Это ж надо было придумать такой бесчеловечный будильник вообще…
– Через полчаса идем в борозду! – кричит Вовочка.
– Ты уйди, – говорят ему, – мы встанем тогда.
– Щас! Чтобы вас потом заново будить? Подъем, подъем! Другая половина вон на завтрак давно ушла!
На другой половине этажа живут пацаны. В такой же огромной комнате, как у нас.
– Но мы же, – это я говорю, – не можем при тебе одеваться!
– Это почему? – удивляется Вовочка. – Что у тебя такого, чего я еще не видел? Даю три секунды – чтоб встали все! Ра-аз… два-а…
На соседней кровати поднимает голову Лидка с журфака. Садится, отбрасывает одеяло – она спала в одних трусиках – и говорит лениво, глядя прямо на Вовочку:
– Левая грудь чешется… Значит, милого увидеть.
И смотрит, смотрит на него и почесывается.

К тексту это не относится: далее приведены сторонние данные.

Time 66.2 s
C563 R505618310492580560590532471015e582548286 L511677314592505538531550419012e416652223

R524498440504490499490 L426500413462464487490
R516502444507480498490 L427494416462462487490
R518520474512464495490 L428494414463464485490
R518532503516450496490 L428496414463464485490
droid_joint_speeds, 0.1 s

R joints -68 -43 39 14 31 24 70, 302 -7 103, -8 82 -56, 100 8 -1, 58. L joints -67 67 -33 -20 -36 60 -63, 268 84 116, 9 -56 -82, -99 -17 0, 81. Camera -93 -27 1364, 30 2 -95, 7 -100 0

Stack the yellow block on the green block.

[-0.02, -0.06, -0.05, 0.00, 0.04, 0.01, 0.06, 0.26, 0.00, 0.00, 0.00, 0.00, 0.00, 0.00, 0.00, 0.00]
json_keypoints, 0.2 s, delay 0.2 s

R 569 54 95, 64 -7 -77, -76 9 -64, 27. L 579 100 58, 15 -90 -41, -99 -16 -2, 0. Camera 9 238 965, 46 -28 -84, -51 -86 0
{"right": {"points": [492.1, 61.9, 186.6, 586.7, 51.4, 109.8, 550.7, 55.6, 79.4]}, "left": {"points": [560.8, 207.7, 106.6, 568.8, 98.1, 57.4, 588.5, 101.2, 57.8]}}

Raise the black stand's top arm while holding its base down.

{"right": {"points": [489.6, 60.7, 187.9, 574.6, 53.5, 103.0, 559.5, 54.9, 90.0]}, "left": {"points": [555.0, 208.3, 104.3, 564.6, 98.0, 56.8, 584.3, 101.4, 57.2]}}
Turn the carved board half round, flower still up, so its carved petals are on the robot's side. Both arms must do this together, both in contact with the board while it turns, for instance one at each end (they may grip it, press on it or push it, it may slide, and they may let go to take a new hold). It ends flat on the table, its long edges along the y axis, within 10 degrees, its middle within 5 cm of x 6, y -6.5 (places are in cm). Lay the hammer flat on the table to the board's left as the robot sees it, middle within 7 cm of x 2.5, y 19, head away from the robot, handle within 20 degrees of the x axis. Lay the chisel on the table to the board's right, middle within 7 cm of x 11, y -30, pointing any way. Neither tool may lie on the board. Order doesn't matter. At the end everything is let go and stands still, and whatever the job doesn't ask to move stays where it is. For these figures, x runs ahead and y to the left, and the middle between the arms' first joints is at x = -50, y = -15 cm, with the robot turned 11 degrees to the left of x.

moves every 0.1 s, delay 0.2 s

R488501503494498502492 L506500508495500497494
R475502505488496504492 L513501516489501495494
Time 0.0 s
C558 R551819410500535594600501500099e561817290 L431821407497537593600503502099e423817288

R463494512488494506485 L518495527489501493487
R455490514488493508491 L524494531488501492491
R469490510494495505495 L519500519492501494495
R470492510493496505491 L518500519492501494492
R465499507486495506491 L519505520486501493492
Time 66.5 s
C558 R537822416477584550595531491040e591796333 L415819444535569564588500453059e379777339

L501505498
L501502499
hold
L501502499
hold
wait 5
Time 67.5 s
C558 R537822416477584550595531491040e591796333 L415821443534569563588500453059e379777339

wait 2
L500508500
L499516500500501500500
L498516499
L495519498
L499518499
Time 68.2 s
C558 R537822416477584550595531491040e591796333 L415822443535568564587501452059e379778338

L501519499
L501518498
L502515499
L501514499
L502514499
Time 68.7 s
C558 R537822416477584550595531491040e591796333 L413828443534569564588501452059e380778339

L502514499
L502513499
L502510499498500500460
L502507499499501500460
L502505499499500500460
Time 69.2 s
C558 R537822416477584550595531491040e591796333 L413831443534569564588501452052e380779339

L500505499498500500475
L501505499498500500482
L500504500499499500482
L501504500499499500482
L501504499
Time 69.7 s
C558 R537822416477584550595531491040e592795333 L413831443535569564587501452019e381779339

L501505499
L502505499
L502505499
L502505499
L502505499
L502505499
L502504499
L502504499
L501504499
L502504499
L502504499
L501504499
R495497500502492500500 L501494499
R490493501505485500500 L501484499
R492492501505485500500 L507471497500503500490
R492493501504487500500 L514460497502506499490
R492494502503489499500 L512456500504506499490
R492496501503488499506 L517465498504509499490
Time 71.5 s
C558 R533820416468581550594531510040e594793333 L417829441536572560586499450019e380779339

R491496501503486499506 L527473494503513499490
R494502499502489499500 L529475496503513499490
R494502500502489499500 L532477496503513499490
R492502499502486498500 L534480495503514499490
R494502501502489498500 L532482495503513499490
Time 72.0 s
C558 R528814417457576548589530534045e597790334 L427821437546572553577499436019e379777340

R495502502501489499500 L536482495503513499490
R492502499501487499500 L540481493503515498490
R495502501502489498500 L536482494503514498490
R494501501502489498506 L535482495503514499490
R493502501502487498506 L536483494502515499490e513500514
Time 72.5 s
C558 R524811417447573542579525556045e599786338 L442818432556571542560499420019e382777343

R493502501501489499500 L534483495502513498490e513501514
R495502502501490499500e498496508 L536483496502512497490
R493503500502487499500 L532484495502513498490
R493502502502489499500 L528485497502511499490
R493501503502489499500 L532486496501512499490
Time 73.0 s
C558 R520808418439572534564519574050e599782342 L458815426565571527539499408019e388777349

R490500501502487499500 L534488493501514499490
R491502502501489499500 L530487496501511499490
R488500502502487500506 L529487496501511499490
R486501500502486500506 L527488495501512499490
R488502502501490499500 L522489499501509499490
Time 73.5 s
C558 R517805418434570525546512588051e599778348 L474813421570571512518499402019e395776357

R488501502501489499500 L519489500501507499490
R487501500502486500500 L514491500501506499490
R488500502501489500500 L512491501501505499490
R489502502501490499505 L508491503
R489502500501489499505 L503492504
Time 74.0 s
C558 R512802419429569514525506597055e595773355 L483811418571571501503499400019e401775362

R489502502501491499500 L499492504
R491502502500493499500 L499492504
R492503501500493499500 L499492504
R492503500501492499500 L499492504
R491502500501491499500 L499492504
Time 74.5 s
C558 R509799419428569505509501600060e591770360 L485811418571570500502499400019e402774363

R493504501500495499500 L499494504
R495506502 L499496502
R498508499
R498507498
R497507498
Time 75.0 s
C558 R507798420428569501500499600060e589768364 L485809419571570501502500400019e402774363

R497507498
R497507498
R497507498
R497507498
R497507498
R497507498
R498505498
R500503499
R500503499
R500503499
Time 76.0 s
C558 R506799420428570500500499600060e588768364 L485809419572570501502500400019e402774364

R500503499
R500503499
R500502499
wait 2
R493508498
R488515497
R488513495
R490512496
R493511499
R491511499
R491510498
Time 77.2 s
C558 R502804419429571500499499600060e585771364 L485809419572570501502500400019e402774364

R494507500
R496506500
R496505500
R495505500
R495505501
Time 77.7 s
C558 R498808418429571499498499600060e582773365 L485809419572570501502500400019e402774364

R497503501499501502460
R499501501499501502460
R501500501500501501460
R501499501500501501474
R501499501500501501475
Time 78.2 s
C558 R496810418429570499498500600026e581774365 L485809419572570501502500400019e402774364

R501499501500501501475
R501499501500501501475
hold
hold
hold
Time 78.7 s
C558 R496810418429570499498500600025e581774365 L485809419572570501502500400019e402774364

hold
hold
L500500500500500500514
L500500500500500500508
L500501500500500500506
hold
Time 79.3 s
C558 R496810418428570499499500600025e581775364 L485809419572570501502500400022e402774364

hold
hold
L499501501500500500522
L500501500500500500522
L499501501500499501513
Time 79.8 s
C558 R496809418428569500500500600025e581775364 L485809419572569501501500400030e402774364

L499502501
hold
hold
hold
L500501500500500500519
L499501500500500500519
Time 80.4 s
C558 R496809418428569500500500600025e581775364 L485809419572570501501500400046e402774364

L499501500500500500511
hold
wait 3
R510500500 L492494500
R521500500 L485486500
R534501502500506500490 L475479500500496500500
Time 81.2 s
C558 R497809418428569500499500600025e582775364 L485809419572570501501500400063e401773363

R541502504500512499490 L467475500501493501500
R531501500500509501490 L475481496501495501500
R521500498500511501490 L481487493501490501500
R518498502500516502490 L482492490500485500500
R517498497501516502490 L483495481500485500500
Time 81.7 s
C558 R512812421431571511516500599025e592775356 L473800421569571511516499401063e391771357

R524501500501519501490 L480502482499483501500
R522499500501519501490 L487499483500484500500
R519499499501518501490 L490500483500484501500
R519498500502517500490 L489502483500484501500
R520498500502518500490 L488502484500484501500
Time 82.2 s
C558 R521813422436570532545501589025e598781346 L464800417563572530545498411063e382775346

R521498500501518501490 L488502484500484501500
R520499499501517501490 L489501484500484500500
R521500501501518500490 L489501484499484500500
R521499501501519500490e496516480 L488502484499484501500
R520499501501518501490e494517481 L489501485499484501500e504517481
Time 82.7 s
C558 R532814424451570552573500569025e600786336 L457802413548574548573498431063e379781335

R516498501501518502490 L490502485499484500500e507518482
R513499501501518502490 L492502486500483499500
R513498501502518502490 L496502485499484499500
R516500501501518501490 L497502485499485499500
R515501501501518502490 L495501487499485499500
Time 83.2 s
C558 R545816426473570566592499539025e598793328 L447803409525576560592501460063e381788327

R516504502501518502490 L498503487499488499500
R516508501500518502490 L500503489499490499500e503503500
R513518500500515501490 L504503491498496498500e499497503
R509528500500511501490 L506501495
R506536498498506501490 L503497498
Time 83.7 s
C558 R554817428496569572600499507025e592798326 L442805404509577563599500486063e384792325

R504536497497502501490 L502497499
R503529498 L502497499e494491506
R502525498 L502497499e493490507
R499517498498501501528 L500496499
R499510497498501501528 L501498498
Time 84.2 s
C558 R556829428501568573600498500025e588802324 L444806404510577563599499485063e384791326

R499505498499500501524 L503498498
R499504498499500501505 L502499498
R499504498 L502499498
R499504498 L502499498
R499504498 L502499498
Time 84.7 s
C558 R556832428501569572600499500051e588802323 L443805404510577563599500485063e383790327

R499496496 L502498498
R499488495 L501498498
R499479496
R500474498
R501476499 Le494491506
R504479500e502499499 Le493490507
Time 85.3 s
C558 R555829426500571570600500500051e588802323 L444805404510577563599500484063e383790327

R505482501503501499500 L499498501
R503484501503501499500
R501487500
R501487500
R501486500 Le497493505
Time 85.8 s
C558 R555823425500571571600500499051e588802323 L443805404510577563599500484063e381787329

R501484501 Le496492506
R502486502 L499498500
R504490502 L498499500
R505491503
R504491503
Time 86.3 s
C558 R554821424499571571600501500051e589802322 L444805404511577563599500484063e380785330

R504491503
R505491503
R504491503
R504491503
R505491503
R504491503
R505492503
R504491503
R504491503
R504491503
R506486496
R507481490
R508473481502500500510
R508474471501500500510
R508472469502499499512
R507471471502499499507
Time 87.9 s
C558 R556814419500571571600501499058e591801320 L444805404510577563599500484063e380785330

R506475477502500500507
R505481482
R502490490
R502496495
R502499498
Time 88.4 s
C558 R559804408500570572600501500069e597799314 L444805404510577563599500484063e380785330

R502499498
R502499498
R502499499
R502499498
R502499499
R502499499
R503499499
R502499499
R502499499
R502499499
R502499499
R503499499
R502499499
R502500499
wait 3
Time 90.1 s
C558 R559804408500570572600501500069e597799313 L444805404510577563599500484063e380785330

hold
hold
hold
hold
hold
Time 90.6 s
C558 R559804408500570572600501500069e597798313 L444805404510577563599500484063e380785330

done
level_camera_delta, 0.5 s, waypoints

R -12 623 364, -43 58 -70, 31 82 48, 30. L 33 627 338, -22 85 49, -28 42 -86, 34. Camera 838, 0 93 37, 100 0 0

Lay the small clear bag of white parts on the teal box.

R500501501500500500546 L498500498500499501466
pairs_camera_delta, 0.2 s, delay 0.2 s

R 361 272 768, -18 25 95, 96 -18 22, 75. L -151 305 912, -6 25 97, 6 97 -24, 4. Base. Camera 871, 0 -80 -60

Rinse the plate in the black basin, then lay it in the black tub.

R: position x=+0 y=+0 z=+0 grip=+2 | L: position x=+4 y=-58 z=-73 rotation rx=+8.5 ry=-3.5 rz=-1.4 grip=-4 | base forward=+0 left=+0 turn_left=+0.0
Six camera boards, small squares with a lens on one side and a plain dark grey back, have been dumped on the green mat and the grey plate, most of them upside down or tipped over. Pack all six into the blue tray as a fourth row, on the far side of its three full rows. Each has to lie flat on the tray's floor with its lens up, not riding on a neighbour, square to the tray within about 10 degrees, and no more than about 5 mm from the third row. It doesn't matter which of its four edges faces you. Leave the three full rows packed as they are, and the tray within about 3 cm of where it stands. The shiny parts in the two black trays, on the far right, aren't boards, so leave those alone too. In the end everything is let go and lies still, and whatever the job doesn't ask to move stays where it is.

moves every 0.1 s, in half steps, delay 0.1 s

И почесывается, медленно так, – и смотрит. Но разве Вовочку этим проймешь?
– Ты! – говорит он ей. – Дежурить сегодня остаешься!
И хлопает дверью, козел.
Дежурить – это мыть во всей общаге полы и помогать нашей поварихе Эльзе.
Та еще задача. Попробуй-ка отдраить оба этажа! На первом комсостав живет и свинячит. И там еще актовый зал к тому же. А помогать Эльзе на кухне – значит попросту все делать за нее. Эльза пьет жутко. Накачивается прямо с утра. Столовую принимала комиссия из областной санэпидстанции, так Эльза уселась белым халатом в винегрет и потом заботилась уже только о том, как бы случайно не повернуться к комиссии расписной малиновой задницей. Учится она на биологическом. Тут вообще все студенты, Павел сказал. Ни одного преподавателя. И Вовочка студент. Только вот навсегда останется тайной, какого именно факультета. Вроде нет у нас ничего для него подходящего: все же университет носит имя Максима Горького, а не маркиза де Сада.